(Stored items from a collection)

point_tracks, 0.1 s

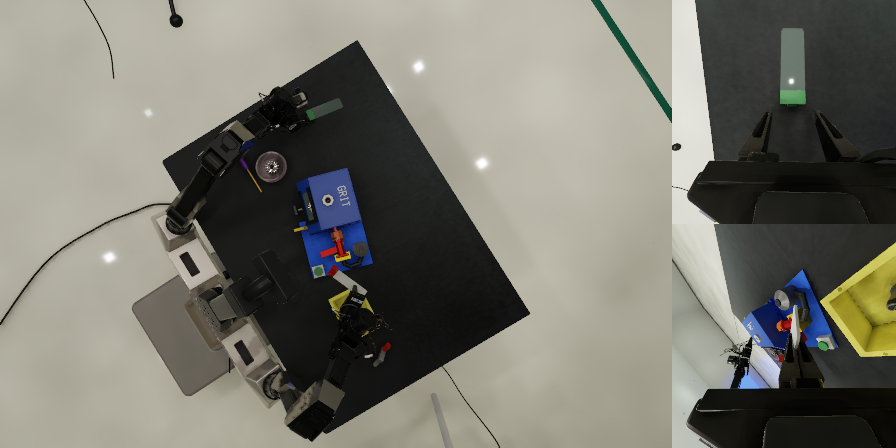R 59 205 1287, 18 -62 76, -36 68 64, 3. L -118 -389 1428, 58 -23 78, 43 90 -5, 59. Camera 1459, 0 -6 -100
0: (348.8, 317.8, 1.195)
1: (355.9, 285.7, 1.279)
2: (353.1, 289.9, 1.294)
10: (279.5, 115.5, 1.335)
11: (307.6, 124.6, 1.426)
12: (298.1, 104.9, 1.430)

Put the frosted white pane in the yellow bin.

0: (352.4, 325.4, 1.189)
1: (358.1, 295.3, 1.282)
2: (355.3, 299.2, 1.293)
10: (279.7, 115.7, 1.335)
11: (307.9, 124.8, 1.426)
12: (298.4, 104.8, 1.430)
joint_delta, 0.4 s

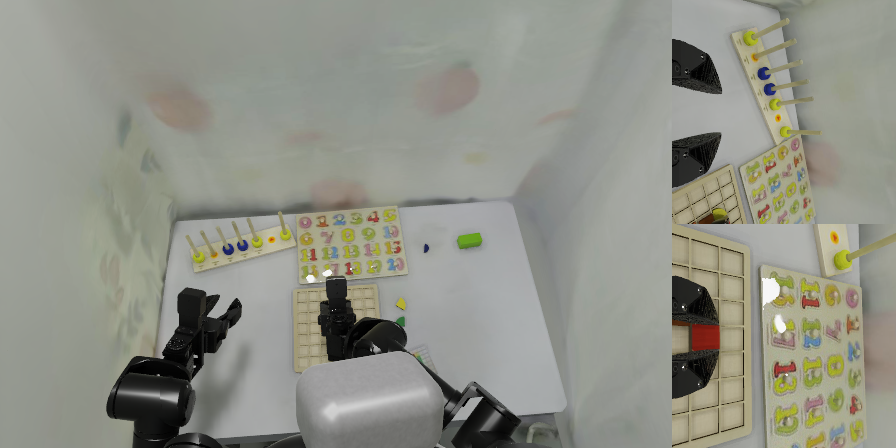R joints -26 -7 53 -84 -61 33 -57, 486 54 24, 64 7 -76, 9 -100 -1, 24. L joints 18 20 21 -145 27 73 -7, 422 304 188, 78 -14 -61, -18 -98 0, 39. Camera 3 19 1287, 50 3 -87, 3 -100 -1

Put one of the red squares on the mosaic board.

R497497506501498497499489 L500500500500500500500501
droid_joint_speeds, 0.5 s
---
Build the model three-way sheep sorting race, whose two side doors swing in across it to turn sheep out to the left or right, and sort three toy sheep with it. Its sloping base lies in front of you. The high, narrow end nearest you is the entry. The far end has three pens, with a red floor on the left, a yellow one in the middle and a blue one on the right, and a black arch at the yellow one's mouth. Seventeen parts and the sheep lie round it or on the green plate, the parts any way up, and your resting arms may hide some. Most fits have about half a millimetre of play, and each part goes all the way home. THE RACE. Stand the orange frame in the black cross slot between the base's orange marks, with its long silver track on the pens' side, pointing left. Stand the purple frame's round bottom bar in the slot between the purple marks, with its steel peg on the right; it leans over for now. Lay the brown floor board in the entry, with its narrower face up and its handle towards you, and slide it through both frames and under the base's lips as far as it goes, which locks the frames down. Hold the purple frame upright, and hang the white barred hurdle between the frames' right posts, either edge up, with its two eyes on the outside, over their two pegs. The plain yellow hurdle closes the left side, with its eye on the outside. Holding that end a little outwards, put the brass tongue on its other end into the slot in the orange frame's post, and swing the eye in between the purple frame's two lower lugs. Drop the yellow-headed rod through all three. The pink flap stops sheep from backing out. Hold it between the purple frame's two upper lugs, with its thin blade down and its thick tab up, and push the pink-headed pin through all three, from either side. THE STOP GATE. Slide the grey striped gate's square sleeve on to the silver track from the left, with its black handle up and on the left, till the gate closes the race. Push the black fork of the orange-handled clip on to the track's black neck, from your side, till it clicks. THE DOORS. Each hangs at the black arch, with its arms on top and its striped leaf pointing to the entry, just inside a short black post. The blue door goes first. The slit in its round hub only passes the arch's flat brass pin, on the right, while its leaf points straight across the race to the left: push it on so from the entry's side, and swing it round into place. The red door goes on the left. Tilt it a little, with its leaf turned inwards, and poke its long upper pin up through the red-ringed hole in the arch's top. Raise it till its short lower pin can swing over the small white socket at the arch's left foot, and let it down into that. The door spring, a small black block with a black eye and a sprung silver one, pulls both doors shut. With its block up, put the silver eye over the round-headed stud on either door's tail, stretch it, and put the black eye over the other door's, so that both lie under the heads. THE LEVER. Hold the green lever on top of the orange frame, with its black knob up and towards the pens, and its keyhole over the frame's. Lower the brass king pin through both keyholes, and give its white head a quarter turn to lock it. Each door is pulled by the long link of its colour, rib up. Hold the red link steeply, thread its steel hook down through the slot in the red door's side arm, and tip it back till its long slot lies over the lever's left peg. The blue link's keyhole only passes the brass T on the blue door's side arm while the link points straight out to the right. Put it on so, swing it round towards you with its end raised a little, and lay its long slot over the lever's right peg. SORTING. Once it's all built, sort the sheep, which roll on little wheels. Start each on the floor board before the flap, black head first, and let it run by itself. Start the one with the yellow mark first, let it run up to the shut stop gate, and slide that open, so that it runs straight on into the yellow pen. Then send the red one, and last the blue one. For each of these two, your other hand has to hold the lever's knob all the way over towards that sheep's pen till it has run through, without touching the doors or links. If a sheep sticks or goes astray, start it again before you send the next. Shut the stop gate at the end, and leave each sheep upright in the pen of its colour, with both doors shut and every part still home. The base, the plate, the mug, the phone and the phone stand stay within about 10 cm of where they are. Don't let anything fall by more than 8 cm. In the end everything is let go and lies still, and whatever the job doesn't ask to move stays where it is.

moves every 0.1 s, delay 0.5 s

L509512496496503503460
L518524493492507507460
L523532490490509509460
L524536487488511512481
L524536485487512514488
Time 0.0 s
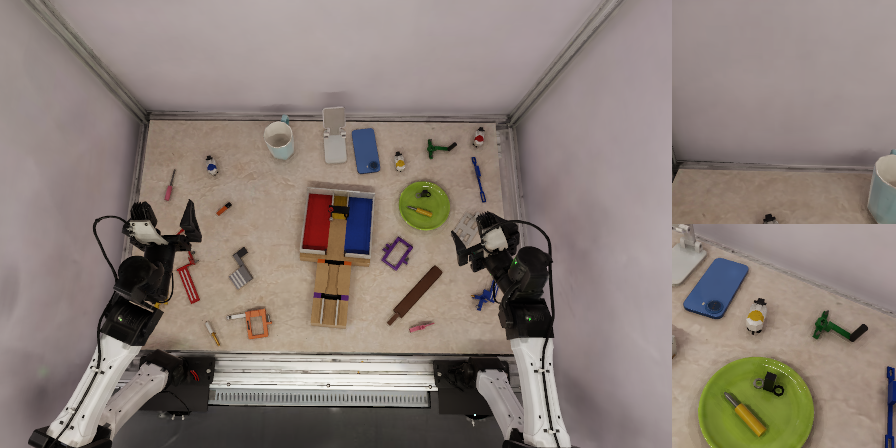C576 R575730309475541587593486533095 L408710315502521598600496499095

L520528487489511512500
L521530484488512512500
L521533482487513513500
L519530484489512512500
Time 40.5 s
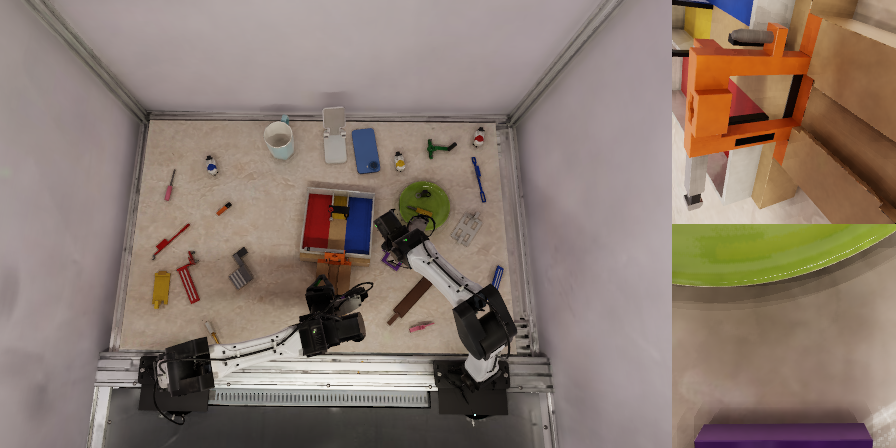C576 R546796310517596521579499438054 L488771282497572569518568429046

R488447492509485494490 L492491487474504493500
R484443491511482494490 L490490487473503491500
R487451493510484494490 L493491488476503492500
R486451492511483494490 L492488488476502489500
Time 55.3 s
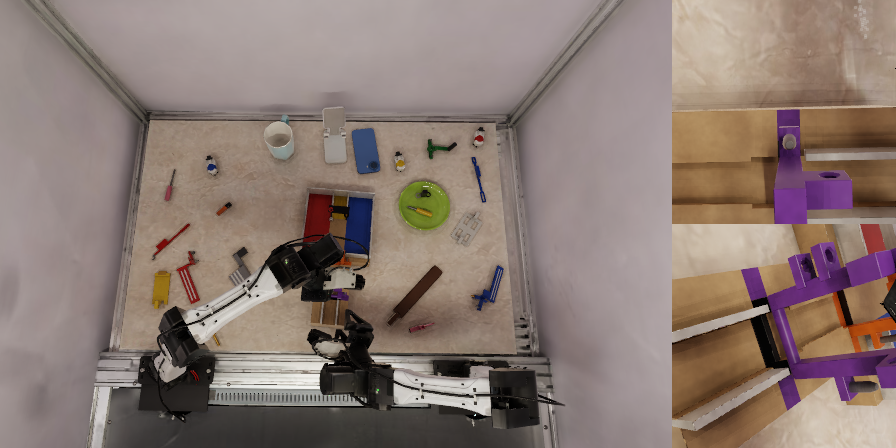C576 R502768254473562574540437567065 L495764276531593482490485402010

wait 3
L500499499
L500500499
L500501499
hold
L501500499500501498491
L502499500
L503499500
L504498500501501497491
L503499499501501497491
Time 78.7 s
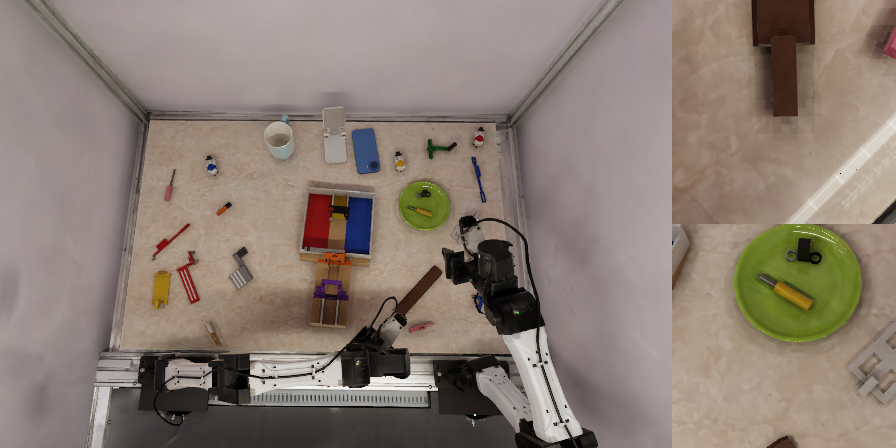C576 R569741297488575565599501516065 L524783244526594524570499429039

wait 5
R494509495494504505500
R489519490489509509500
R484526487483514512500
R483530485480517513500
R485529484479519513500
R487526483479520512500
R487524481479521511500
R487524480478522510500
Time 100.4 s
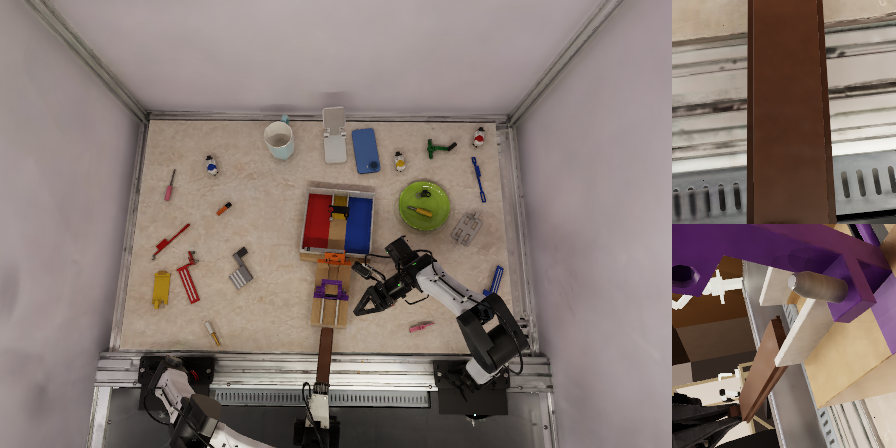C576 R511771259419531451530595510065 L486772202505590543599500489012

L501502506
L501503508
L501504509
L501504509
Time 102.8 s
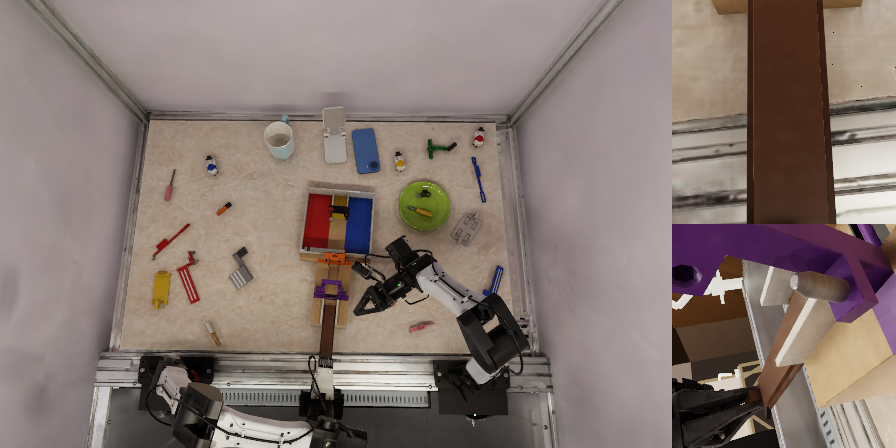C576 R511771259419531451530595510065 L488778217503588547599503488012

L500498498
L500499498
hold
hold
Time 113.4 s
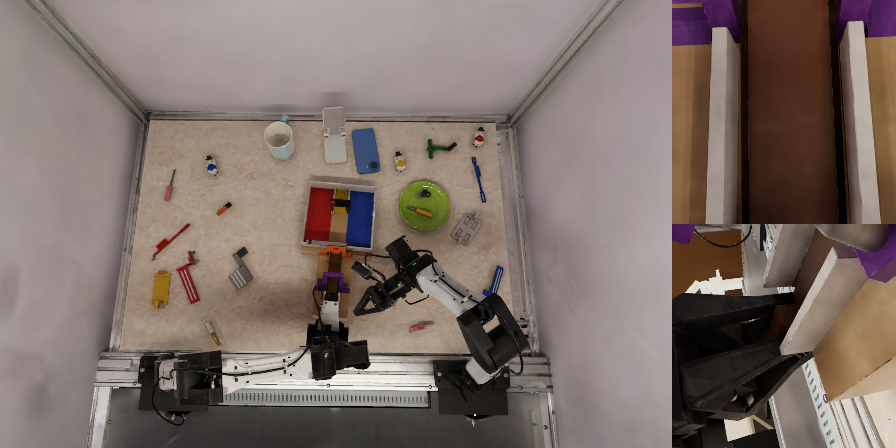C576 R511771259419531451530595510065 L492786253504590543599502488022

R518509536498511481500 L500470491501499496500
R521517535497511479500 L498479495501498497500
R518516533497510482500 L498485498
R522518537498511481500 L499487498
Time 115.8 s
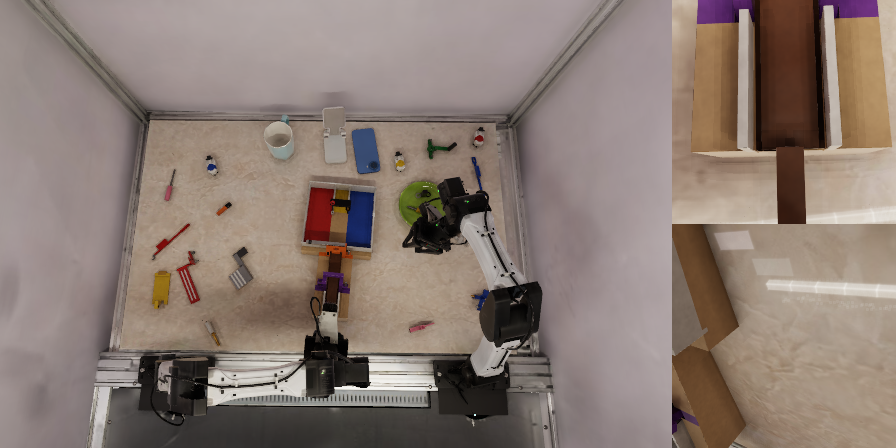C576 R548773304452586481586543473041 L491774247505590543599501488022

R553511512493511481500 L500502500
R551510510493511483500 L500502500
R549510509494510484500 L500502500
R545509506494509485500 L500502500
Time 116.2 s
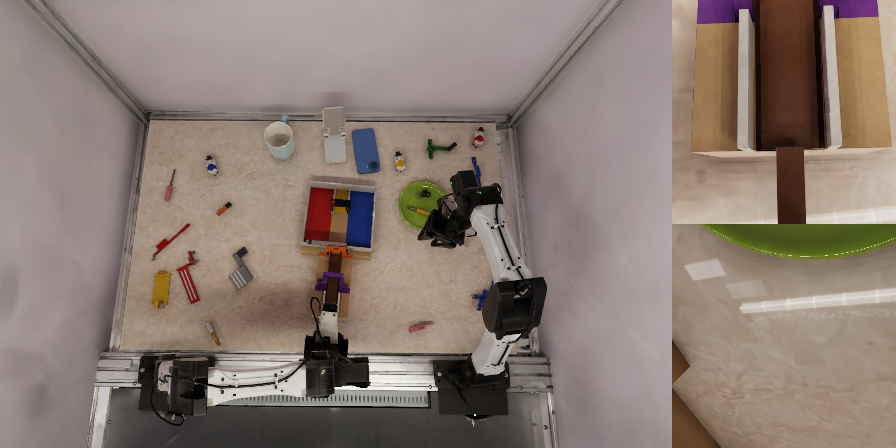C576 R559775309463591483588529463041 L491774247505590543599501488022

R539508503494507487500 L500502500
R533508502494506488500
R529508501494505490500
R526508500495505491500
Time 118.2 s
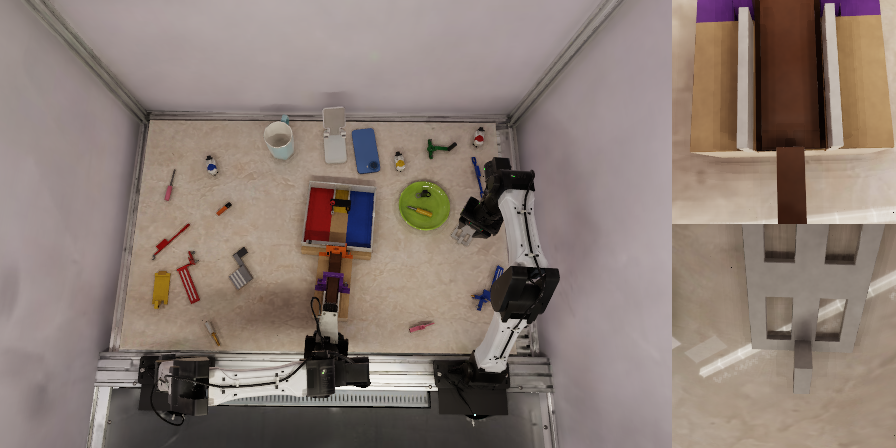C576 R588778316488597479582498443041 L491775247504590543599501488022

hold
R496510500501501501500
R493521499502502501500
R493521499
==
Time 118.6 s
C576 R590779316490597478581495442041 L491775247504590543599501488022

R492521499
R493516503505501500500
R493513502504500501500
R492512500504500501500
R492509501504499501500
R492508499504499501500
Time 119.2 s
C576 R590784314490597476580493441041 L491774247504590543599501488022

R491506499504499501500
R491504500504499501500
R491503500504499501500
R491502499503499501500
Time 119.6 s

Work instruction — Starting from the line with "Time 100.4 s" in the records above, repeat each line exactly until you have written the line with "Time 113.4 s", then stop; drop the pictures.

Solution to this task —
Time 100.4 s
C576 R511771259419531451530595510065 L486772202505590543599500489012

L501502506
L501503508
L501504509
L501504509
Time 102.8 s
C576 R511771259419531451530595510065 L488778217503588547599503488012

L500498498
L500499498
hold
hold
Time 113.4 s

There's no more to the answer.